If a tree falls on the fairway of a famous golf hole, does anybody notice? They sure do.
They also notice when it gets replaced.
On Thursday, Pebble Beach Golf Links posted photos of a fresh addition to its 18th hole, where a second cypress tree has been planted, replacing one that toppled during a Dec. 11, 2014 winter storm. The work restores a feature that had long complicated tee shots and layups on the fabled par-5 finisher.
The replacement tree came from the 17th hole at nearby Spyglass Hill.
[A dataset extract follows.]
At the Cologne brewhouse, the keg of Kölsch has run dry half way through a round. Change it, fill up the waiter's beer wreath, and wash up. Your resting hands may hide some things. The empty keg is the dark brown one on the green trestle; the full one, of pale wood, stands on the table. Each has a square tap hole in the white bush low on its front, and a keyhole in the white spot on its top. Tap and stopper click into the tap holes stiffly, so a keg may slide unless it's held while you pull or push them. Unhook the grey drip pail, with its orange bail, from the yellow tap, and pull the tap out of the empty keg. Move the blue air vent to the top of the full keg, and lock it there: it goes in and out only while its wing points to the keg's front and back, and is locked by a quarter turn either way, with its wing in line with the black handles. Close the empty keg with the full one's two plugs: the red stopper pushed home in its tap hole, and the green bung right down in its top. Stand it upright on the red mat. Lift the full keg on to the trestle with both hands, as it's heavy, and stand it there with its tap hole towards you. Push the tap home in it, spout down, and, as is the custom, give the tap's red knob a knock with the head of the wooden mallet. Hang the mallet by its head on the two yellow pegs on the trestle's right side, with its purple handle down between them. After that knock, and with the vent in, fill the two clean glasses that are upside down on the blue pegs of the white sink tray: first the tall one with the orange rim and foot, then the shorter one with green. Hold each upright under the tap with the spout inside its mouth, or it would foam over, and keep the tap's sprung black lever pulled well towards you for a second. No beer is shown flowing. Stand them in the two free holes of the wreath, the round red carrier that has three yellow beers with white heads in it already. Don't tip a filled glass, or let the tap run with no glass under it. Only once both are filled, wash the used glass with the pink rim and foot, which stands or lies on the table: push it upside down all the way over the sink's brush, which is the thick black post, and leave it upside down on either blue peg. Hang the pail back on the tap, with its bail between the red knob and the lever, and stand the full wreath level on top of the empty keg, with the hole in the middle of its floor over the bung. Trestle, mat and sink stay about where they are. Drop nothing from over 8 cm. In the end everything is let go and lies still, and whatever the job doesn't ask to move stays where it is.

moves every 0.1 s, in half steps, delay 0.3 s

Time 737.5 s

It now stands in the same spot once occupied by the storm-felled tree, roughly 30 yards closer to the green than its companion pine.
Ranked 15th on GOLF’s list of Top 100 Courses in the World, Pebble Beach opened in 1919 and has evolved over more than a century of life, undergoing tweaks both subtle and significant. In 1997, for instance, Jack Nicklaus was hired to build a new par-3 5th hole, a change that brought the hole to the edge of the bluffs overlooking Stillwater Cove.
Since 2010 alone, the course has undergone a slew of additional refinements — longer tees on the 2nd and 9th holes, restored bunkers, and recontoured greens designed to revive classic features and open up new hole locations.
The tree planting comes as Pebble fine-tunes the course ahead of the 2027 U.S. Open, which it will host for a record seventh time.
This is not the first time an iconic tree has been replaced at Pebble. In 2002, an 80-foot Monterey cypress was planted beside the 18th green, taken from the 1st hole to replace the original, which had died of pitch canker disease. That replanting — digging a giant hole, maneuvering a giant root ball into place — was something of a spectacle.